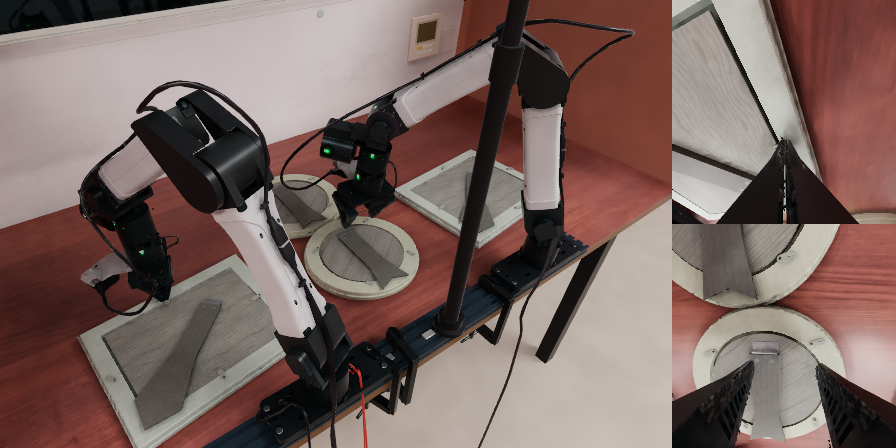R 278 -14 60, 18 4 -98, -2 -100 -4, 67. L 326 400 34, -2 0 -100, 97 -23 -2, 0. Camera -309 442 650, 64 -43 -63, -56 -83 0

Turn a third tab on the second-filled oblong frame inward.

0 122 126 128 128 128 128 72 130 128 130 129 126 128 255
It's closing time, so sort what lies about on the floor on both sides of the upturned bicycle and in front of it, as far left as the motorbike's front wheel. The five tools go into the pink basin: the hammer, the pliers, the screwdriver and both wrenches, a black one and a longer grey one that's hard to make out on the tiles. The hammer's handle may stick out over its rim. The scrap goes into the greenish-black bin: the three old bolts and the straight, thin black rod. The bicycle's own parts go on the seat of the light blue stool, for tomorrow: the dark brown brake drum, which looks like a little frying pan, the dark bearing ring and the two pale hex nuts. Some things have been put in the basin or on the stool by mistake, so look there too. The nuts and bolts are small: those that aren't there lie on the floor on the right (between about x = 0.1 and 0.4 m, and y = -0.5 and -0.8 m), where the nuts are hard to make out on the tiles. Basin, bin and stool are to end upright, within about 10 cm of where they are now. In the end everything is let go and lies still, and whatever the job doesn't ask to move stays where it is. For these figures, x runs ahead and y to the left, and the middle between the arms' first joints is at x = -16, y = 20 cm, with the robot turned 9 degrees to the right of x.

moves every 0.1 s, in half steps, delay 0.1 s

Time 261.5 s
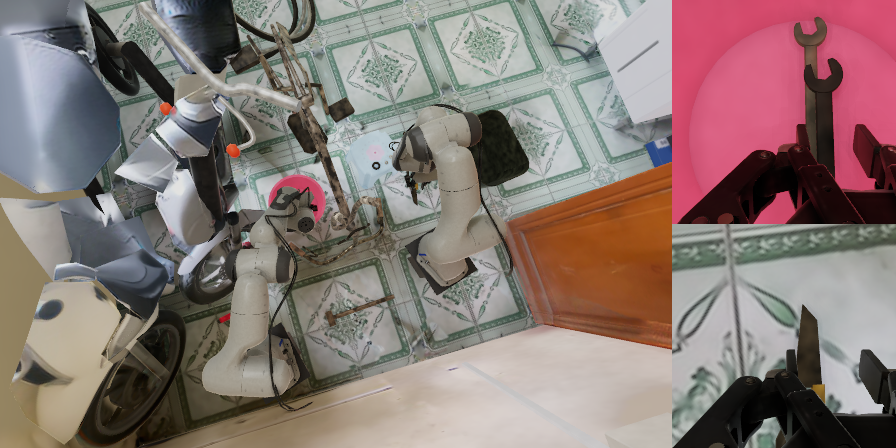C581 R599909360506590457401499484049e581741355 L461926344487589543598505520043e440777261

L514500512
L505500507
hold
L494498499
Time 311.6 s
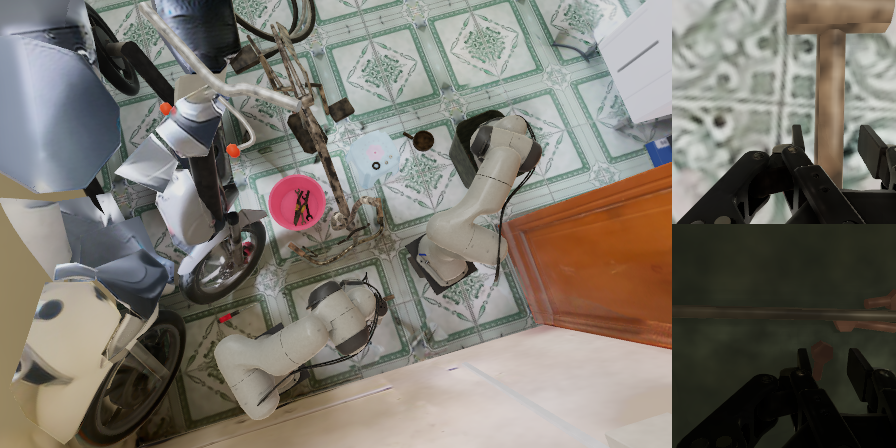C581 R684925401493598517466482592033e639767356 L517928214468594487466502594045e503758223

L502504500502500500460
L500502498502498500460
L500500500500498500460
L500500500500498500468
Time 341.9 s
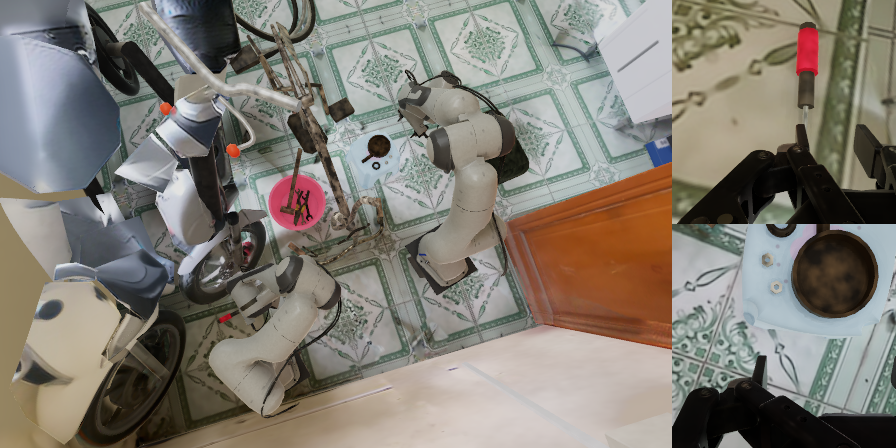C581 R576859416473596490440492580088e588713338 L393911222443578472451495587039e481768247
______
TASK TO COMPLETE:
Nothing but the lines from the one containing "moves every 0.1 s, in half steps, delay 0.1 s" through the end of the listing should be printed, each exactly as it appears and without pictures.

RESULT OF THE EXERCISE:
moves every 0.1 s, in half steps, delay 0.1 s

Time 261.5 s
C581 R599909360506590457401499484049e581741355 L461926344487589543598505520043e440777261

L514500512
L505500507
hold
L494498499
Time 311.6 s
C581 R684925401493598517466482592033e639767356 L517928214468594487466502594045e503758223

L502504500502500500460
L500502498502498500460
L500500500500498500460
L500500500500498500468
Time 341.9 s
C581 R576859416473596490440492580088e588713338 L393911222443578472451495587039e481768247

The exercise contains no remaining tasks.